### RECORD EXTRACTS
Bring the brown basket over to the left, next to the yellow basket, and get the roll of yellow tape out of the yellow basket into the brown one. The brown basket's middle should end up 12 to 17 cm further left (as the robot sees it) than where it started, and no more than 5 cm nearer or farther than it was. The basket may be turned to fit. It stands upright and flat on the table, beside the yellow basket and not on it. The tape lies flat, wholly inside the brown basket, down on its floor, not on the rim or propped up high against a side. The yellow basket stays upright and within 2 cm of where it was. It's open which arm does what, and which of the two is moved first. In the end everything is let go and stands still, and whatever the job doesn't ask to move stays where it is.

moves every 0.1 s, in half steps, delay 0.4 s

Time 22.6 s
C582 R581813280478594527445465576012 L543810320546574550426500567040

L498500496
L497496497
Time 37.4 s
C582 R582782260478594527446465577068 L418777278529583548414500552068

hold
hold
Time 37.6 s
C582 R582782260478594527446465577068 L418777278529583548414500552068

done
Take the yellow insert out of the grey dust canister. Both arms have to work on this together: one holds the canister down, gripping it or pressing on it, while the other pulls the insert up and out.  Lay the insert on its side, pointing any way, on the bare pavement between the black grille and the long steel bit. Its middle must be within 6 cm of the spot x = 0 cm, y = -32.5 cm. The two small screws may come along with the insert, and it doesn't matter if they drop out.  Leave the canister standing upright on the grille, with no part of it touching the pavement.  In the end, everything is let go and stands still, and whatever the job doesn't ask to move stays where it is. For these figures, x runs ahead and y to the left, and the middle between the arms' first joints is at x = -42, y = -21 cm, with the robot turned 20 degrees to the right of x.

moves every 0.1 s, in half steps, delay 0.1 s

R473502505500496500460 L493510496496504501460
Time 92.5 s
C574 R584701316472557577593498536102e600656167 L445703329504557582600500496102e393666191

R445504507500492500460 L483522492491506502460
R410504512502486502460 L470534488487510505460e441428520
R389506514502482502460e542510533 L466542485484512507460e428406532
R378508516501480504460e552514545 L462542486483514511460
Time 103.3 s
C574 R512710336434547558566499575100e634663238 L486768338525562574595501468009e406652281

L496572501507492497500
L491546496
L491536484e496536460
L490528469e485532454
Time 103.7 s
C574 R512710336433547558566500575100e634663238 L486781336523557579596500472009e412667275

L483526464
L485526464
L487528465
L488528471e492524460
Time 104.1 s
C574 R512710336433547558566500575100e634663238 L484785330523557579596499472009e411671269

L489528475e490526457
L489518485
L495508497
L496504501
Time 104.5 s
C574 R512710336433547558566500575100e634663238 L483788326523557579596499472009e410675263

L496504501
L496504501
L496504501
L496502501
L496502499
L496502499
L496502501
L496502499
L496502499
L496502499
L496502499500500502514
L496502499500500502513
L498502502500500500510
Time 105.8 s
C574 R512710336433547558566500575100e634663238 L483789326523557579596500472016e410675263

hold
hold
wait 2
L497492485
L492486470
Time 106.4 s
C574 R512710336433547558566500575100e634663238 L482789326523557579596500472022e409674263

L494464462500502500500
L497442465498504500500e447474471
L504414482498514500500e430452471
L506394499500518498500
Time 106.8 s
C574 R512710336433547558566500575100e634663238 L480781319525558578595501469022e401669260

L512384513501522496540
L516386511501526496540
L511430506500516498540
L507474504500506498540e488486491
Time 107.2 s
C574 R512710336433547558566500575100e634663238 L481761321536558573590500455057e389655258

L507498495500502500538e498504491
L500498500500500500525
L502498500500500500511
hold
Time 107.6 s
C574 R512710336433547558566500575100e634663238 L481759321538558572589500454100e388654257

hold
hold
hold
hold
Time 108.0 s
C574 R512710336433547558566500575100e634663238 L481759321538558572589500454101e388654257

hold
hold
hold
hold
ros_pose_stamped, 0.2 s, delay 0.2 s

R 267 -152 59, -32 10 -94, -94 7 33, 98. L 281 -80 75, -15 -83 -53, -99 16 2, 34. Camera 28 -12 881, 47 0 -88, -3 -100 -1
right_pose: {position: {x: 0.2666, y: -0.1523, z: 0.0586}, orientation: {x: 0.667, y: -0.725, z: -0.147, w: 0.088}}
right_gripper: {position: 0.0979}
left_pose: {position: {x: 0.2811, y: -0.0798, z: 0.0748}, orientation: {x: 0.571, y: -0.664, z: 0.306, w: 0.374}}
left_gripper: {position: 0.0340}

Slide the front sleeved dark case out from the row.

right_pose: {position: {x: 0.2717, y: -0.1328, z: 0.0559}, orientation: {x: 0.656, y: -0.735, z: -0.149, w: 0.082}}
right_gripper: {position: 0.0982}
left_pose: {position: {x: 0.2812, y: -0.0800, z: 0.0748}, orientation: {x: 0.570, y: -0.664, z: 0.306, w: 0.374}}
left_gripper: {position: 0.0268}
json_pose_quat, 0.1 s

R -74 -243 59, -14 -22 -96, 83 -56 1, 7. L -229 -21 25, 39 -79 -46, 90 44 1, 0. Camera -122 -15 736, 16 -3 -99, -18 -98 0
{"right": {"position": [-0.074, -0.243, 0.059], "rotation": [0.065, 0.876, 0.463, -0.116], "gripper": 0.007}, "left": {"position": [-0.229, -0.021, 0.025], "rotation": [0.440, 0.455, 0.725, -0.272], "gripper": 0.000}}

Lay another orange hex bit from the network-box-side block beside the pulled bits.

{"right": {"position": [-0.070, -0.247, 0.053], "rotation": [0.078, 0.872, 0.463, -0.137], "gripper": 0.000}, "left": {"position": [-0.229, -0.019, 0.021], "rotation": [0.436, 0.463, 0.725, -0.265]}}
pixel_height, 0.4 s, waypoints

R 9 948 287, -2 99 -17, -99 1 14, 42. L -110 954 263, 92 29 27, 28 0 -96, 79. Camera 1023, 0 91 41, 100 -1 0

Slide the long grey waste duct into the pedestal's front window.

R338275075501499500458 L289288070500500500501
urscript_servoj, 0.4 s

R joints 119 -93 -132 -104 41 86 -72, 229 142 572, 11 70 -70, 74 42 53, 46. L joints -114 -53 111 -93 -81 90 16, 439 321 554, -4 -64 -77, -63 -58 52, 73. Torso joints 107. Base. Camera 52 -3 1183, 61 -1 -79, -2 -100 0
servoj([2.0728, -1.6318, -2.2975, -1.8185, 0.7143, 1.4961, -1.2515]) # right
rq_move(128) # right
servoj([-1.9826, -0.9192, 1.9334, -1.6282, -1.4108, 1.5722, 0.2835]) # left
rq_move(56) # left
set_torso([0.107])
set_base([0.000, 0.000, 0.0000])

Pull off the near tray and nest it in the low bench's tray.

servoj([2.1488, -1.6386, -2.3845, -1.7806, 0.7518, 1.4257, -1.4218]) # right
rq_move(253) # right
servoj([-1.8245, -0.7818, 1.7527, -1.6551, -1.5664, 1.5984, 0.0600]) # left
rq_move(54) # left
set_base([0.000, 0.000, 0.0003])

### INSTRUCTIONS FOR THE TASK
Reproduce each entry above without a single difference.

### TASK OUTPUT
Bring the brown basket over to the left, next to the yellow basket, and get the roll of yellow tape out of the yellow basket into the brown one. The brown basket's middle should end up 12 to 17 cm further left (as the robot sees it) than where it started, and no more than 5 cm nearer or farther than it was. The basket may be turned to fit. It stands upright and flat on the table, beside the yellow basket and not on it. The tape lies flat, wholly inside the brown basket, down on its floor, not on the rim or propped up high against a side. The yellow basket stays upright and within 2 cm of where it was. It's open which arm does what, and which of the two is moved first. In the end everything is let go and stands still, and whatever the job doesn't ask to move stays where it is.

moves every 0.1 s, in half steps, delay 0.4 s

Time 22.6 s
C582 R581813280478594527445465576012 L543810320546574550426500567040

L498500496
L497496497
Time 37.4 s
C582 R582782260478594527446465577068 L418777278529583548414500552068

hold
hold
Time 37.6 s
C582 R582782260478594527446465577068 L418777278529583548414500552068

done
Take the yellow insert out of the grey dust canister. Both arms have to work on this together: one holds the canister down, gripping it or pressing on it, while the other pulls the insert up and out.  Lay the insert on its side, pointing any way, on the bare pavement between the black grille and the long steel bit. Its middle must be within 6 cm of the spot x = 0 cm, y = -32.5 cm. The two small screws may come along with the insert, and it doesn't matter if they drop out.  Leave the canister standing upright on the grille, with no part of it touching the pavement.  In the end, everything is let go and stands still, and whatever the job doesn't ask to move stays where it is. For these figures, x runs ahead and y to the left, and the middle between the arms' first joints is at x = -42, y = -21 cm, with the robot turned 20 degrees to the right of x.

moves every 0.1 s, in half steps, delay 0.1 s

R473502505500496500460 L493510496496504501460
Time 92.5 s
C574 R584701316472557577593498536102e600656167 L445703329504557582600500496102e393666191

R445504507500492500460 L483522492491506502460
R410504512502486502460 L470534488487510505460e441428520
R389506514502482502460e542510533 L466542485484512507460e428406532
R378508516501480504460e552514545 L462542486483514511460
Time 103.3 s
C574 R512710336434547558566499575100e634663238 L486768338525562574595501468009e406652281

L496572501507492497500
L491546496
L491536484e496536460
L490528469e485532454
Time 103.7 s
C574 R512710336433547558566500575100e634663238 L486781336523557579596500472009e412667275

L483526464
L485526464
L487528465
L488528471e492524460
Time 104.1 s
C574 R512710336433547558566500575100e634663238 L484785330523557579596499472009e411671269

L489528475e490526457
L489518485
L495508497
L496504501
Time 104.5 s
C574 R512710336433547558566500575100e634663238 L483788326523557579596499472009e410675263

L496504501
L496504501
L496504501
L496502501
L496502499
L496502499
L496502501
L496502499
L496502499
L496502499
L496502499500500502514
L496502499500500502513
L498502502500500500510
Time 105.8 s
C574 R512710336433547558566500575100e634663238 L483789326523557579596500472016e410675263

hold
hold
wait 2
L497492485
L492486470
Time 106.4 s
C574 R512710336433547558566500575100e634663238 L482789326523557579596500472022e409674263

L494464462500502500500
L497442465498504500500e447474471
L504414482498514500500e430452471
L506394499500518498500
Time 106.8 s
C574 R512710336433547558566500575100e634663238 L480781319525558578595501469022e401669260

L512384513501522496540
L516386511501526496540
L511430506500516498540
L507474504500506498540e488486491
Time 107.2 s
C574 R512710336433547558566500575100e634663238 L481761321536558573590500455057e389655258

L507498495500502500538e498504491
L500498500500500500525
L502498500500500500511
hold
Time 107.6 s
C574 R512710336433547558566500575100e634663238 L481759321538558572589500454100e388654257

hold
hold
hold
hold
Time 108.0 s
C574 R512710336433547558566500575100e634663238 L481759321538558572589500454101e388654257

hold
hold
hold
hold
ros_pose_stamped, 0.2 s, delay 0.2 s

R 267 -152 59, -32 10 -94, -94 7 33, 98. L 281 -80 75, -15 -83 -53, -99 16 2, 34. Camera 28 -12 881, 47 0 -88, -3 -100 -1
right_pose: {position: {x: 0.2666, y: -0.1523, z: 0.0586}, orientation: {x: 0.667, y: -0.725, z: -0.147, w: 0.088}}
right_gripper: {position: 0.0979}
left_pose: {position: {x: 0.2811, y: -0.0798, z: 0.0748}, orientation: {x: 0.571, y: -0.664, z: 0.306, w: 0.374}}
left_gripper: {position: 0.0340}

Slide the front sleeved dark case out from the row.

right_pose: {position: {x: 0.2717, y: -0.1328, z: 0.0559}, orientation: {x: 0.656, y: -0.735, z: -0.149, w: 0.082}}
right_gripper: {position: 0.0982}
left_pose: {position: {x: 0.2812, y: -0.0800, z: 0.0748}, orientation: {x: 0.570, y: -0.664, z: 0.306, w: 0.374}}
left_gripper: {position: 0.0268}
json_pose_quat, 0.1 s

R -74 -243 59, -14 -22 -96, 83 -56 1, 7. L -229 -21 25, 39 -79 -46, 90 44 1, 0. Camera -122 -15 736, 16 -3 -99, -18 -98 0
{"right": {"position": [-0.074, -0.243, 0.059], "rotation": [0.065, 0.876, 0.463, -0.116], "gripper": 0.007}, "left": {"position": [-0.229, -0.021, 0.025], "rotation": [0.440, 0.455, 0.725, -0.272], "gripper": 0.000}}

Lay another orange hex bit from the network-box-side block beside the pulled bits.

{"right": {"position": [-0.070, -0.247, 0.053], "rotation": [0.078, 0.872, 0.463, -0.137], "gripper": 0.000}, "left": {"position": [-0.229, -0.019, 0.021], "rotation": [0.436, 0.463, 0.725, -0.265]}}
pixel_height, 0.4 s, waypoints

R 9 948 287, -2 99 -17, -99 1 14, 42. L -110 954 263, 92 29 27, 28 0 -96, 79. Camera 1023, 0 91 41, 100 -1 0

Slide the long grey waste duct into the pedestal's front window.

R338275075501499500458 L289288070500500500501
urscript_servoj, 0.4 s

R joints 119 -93 -132 -104 41 86 -72, 229 142 572, 11 70 -70, 74 42 53, 46. L joints -114 -53 111 -93 -81 90 16, 439 321 554, -4 -64 -77, -63 -58 52, 73. Torso joints 107. Base. Camera 52 -3 1183, 61 -1 -79, -2 -100 0
servoj([2.0728, -1.6318, -2.2975, -1.8185, 0.7143, 1.4961, -1.2515]) # right
rq_move(128) # right
servoj([-1.9826, -0.9192, 1.9334, -1.6282, -1.4108, 1.5722, 0.2835]) # left
rq_move(56) # left
set_torso([0.107])
set_base([0.000, 0.000, 0.0000])

Pull off the near tray and nest it in the low bench's tray.

servoj([2.1488, -1.6386, -2.3845, -1.7806, 0.7518, 1.4257, -1.4218]) # right
rq_move(253) # right
servoj([-1.8245, -0.7818, 1.7527, -1.6551, -1.5664, 1.5984, 0.0600]) # left
rq_move(54) # left
set_base([0.000, 0.000, 0.0003])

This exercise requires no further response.